Será que ainda existem os instrumentos da Banda de Música? Nunca entendi porque nenhum dos ex-integrantes nunca manifestaram interesse em vê-la de novo na rua!

Naquela época, anos 60, ao aproximar o 7 de setembro, nos dois últimos horários, o Ginásio ensaiava nas ruas centrais de Recreio sob o comando do diretor José Marcos da Silva Brito, auxiliado por alguns professores. A fanfarra garantia a cadência da marcha. Aproveitávamos para treinar as evoluções , as variações das batidas e os toques de corneta.

Certa vez fomos convidados para fazer uma exibição no aniversário do Ginásio de Laranjal. Caprichamos. Vale aqui registrar o incidente ocorrido. Fazia parte das comemorações o encerramento com um baile no clube da cidade. Nosso colega Dilson foi barrado na porta porque era negro. José Brito fechou a questão: ou entra o Dilson ou vamos todos embora. Fomos embora. O preconceito venceu. Foi uma situação constrangedora. Situação esta que, por estranha ironia, vivíamos tranqüilamente em Recreio, com as nossas consciências adormecidas, na época de ouro dos bailes na Associação Comercial quando os negros não podiam entrar porque o clube era só para os brancos. Enquanto que no Clube Flor da Mocidade, clube dos negros, os brancos tinham livre acesso!

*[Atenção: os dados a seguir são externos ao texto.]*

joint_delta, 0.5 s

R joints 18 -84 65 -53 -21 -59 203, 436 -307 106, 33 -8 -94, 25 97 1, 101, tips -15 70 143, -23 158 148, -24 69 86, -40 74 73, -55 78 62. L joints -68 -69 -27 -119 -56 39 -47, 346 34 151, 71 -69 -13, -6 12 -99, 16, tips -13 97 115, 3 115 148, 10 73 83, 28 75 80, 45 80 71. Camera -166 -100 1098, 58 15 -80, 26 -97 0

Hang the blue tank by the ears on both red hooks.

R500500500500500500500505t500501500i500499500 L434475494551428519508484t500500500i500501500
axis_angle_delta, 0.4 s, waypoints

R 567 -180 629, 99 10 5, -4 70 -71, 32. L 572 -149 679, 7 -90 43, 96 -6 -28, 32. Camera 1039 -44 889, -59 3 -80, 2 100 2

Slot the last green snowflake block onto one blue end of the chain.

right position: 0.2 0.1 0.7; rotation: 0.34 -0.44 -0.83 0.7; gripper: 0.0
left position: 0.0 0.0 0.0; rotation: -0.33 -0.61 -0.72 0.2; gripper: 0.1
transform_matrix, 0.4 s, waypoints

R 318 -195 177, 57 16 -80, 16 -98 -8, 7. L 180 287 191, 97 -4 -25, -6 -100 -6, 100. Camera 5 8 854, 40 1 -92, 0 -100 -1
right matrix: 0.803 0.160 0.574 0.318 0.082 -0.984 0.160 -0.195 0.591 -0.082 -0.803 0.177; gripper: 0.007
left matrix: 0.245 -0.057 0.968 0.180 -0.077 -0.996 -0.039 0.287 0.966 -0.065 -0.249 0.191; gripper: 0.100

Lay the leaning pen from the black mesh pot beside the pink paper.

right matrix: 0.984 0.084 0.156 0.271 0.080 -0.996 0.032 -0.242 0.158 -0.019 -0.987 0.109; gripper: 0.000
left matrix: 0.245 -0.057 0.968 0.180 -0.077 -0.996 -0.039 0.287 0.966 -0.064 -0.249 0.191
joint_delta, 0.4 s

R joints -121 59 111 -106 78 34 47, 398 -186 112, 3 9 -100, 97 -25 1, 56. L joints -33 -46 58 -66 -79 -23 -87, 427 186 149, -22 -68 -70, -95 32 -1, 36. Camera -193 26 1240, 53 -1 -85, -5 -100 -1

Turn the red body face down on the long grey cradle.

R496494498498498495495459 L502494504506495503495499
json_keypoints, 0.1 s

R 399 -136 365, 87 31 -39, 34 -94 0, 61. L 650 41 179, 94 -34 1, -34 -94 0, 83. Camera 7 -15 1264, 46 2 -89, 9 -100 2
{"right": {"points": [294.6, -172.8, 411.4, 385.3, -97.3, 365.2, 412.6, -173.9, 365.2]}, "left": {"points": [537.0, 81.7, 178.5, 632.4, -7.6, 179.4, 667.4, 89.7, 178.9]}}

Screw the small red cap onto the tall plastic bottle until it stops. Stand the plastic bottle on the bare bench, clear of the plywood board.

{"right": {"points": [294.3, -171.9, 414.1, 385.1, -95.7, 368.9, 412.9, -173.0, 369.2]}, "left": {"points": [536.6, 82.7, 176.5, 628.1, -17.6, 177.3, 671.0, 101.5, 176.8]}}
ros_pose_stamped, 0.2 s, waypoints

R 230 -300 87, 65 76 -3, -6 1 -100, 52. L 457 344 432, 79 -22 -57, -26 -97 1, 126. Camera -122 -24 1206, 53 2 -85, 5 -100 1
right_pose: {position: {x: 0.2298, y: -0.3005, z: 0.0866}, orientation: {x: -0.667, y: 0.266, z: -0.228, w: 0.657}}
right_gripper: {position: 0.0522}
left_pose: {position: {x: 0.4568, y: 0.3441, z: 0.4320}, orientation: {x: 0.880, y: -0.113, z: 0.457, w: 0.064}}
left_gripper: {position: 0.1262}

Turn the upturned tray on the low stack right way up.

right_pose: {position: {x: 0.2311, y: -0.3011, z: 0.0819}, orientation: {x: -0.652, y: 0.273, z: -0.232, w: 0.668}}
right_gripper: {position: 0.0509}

Aos que não conhecem essa história vergonhosa que um dia fez parte (ou será que ainda continua?!) da nossa cidade, fica aqui registrada para a posteridade. Só um detalhe: Francisco Adão e o Maestro Milagres eram negros. Assim como tantos outros irmãos que contribuem e contribuíram para o engrandecimento da nossa Pátria e da nossa Recreio.

O grande Pastor Martin Luter King, prêmio Nobel da Paz em 1964, que lutou pela igualdade entre brancos e negros nos Estados Unidos nos anos 60, usando como arma o amor, a paz e a palavra de Deus, foi assassinado pela intolerância preconceituosa. Seu filho deixou-nos essas belas palavras que transcrevo abaixo:

“Aos nossos mais implacáveis adversários diremos: corresponderemos à vossa capacidade de fazer sofrer, com a nossa capacidade de suportar o sofrimento. Iremos ao encontro da vossa força física com a nossa força do espírito. Fazei-nos o que quiserdes e continuaremos a amar-vos. O que não podemos em sã consciência, é aceitar as vossas leis injustas, pois tal como temos a obrigação moral de cooperar com o bem, também temos o de não cooperar com o mal. Podeis prender-nos e amar-vos-emos ainda. Assaltar as nossas casas e ameaçar os nossos filhos, e continuaremos a amar-vos. Enviai os vossos embuçados perpetradores da violência espancar a nossa comunidade quando chega a meia-noite, e, quase mortos amar-vos-emos ainda. Tende porém, a certeza de que acabareis por ser vencidos pela nossa capacidade de sofrimento. E quando um dia alcançarmos a liberdade, ela não será só para nós; tanto apelaremos para a vossa consciência e para o vosso coração que vos conquistaremos também, e a nossa vitória será um dupla vitória. O amor é a força mais perdurável do mundo. Este poder criador, tão belamente exemplificado na vida do nosso Cristo, é o instrumento mais poderoso e eficaz para a paz e a segurança da humanidade”. (Martin Luther King Jr.)

E ao nosso General da Banda a nossa eterna gratidão. Valeu mestre!

PS: na primeira foto Francisco Adão comandando a Fanfarra do Ginásio de Recreio.